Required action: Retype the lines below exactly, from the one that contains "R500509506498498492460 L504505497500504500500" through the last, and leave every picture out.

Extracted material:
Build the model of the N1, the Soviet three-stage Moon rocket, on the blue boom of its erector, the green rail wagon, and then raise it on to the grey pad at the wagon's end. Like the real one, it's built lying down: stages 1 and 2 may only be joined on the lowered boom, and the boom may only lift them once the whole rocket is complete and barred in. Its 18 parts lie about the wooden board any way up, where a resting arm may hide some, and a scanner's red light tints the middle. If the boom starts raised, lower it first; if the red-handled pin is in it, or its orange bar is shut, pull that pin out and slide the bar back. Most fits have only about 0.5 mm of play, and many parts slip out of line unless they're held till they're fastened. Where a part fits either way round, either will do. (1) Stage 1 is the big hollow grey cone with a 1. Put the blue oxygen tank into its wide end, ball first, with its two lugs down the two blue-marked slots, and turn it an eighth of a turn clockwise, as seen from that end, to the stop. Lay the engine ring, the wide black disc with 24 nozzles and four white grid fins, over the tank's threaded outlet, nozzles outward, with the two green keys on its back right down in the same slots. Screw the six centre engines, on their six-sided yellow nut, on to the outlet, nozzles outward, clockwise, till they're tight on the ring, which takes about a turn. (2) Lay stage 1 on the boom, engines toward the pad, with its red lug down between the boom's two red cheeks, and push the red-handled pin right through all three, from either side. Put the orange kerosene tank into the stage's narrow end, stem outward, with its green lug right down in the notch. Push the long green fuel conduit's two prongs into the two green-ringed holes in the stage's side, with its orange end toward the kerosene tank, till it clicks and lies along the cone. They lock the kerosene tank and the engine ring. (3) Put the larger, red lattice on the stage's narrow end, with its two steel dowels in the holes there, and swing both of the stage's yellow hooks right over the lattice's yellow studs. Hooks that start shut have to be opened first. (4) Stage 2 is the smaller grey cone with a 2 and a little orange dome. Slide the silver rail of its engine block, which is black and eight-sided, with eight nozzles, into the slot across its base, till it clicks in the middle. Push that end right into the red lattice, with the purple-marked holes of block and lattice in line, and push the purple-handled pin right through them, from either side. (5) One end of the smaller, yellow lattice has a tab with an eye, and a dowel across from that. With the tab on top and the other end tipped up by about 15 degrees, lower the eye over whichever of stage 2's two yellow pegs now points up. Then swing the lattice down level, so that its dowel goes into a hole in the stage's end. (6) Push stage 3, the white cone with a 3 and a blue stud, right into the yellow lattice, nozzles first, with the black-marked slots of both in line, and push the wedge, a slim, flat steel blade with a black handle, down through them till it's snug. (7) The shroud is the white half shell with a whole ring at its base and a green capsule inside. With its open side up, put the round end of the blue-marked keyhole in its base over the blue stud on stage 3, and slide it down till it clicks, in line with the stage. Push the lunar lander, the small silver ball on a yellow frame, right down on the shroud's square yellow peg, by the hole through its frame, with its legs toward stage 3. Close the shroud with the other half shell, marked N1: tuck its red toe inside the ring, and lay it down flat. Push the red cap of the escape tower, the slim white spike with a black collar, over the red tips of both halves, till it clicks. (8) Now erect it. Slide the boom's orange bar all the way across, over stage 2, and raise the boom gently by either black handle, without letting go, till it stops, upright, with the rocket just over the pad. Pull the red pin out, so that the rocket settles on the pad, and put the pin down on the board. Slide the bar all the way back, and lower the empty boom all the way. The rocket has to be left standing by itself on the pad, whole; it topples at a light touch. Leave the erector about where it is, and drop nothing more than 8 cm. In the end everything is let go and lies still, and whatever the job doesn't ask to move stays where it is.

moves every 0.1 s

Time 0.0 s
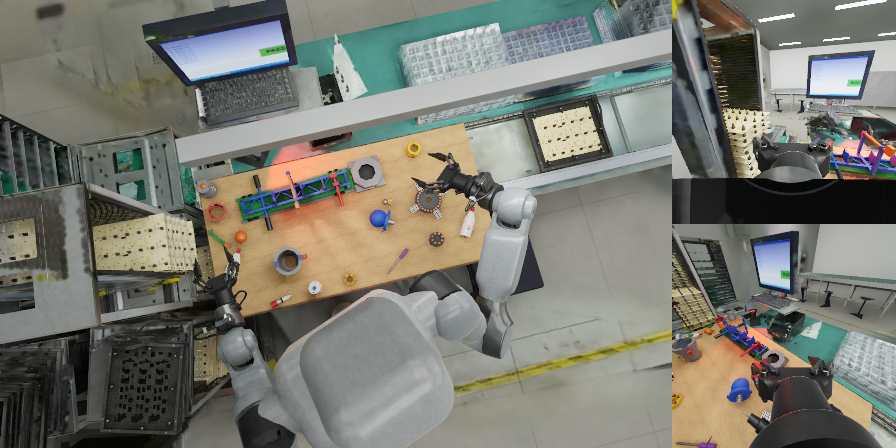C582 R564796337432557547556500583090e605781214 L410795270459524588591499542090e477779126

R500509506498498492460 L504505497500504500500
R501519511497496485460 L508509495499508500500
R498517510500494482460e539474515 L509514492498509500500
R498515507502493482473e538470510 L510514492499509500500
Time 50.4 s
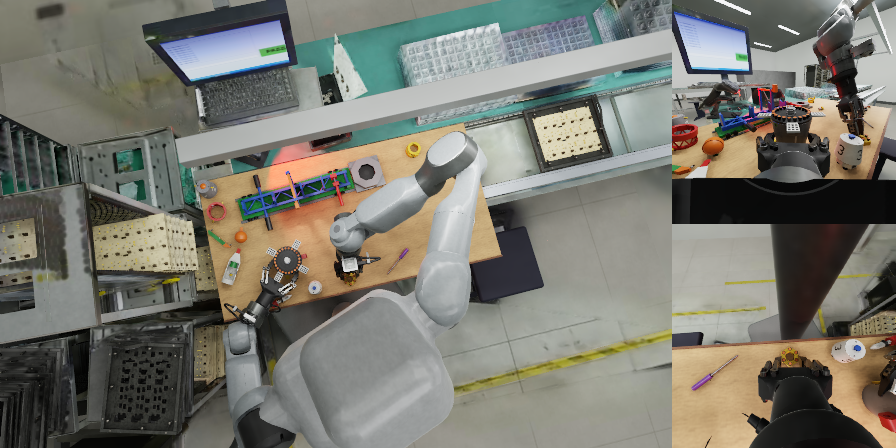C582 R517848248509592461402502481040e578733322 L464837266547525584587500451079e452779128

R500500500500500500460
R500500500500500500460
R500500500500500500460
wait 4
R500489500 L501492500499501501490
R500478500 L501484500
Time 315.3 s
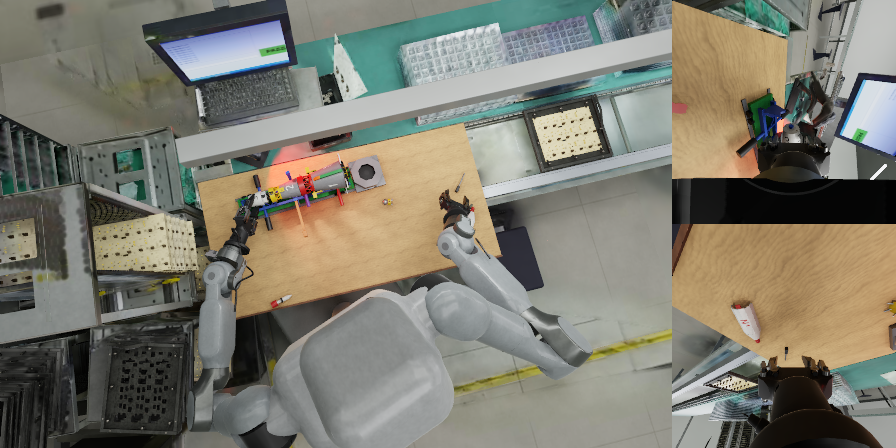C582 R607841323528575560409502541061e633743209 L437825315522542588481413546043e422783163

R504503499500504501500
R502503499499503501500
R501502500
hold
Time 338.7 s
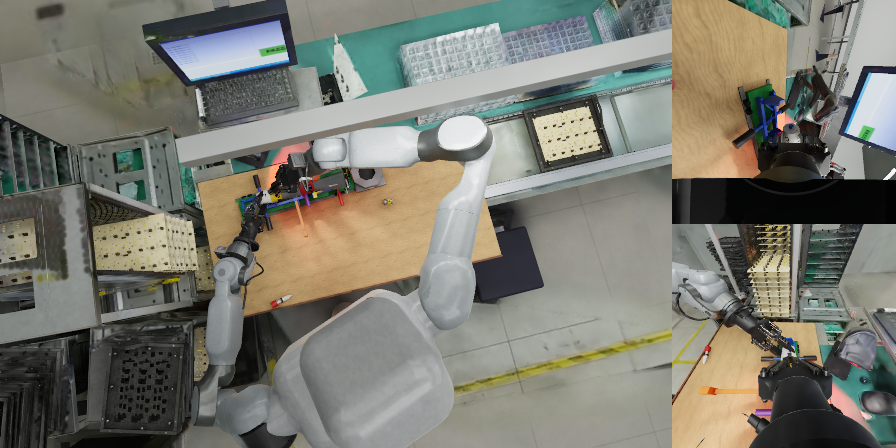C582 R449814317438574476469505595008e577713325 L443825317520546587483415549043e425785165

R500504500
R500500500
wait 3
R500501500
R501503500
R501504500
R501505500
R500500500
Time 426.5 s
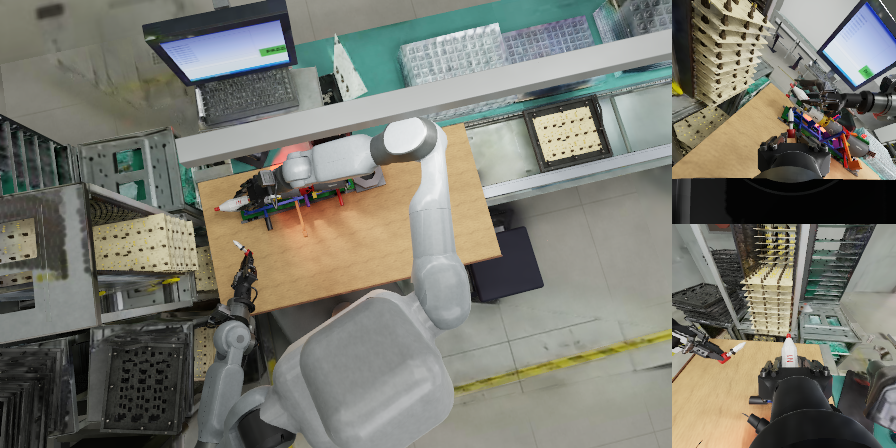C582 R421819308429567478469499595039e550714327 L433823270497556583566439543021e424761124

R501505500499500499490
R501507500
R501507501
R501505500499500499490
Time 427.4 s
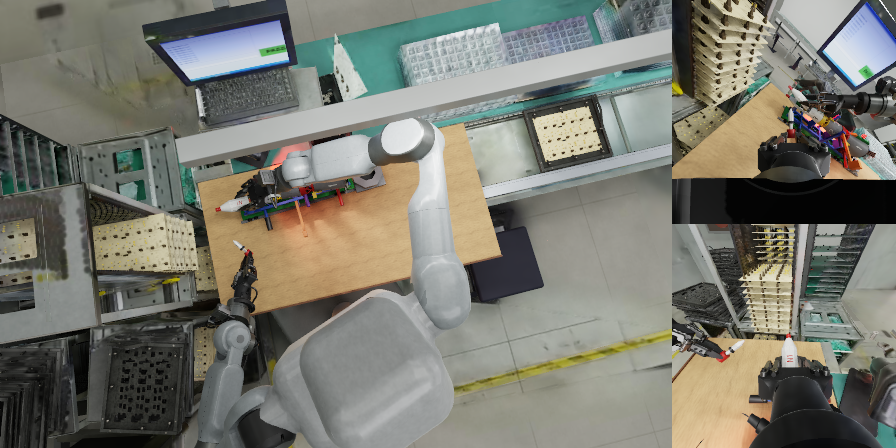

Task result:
R500509506498498492460 L504505497500504500500
R501519511497496485460 L508509495499508500500
R498517510500494482460e539474515 L509514492498509500500
R498515507502493482473e538470510 L510514492499509500500
Time 50.4 s
C582 R517848248509592461402502481040e578733322 L464837266547525584587500451079e452779128

R500500500500500500460
R500500500500500500460
R500500500500500500460
wait 4
R500489500 L501492500499501501490
R500478500 L501484500
Time 315.3 s
C582 R607841323528575560409502541061e633743209 L437825315522542588481413546043e422783163

R504503499500504501500
R502503499499503501500
R501502500
hold
Time 338.7 s
C582 R449814317438574476469505595008e577713325 L443825317520546587483415549043e425785165

R500504500
R500500500
wait 3
R500501500
R501503500
R501504500
R501505500
R500500500
Time 426.5 s
C582 R421819308429567478469499595039e550714327 L433823270497556583566439543021e424761124

R501505500499500499490
R501507500
R501507501
R501505500499500499490
Time 427.4 s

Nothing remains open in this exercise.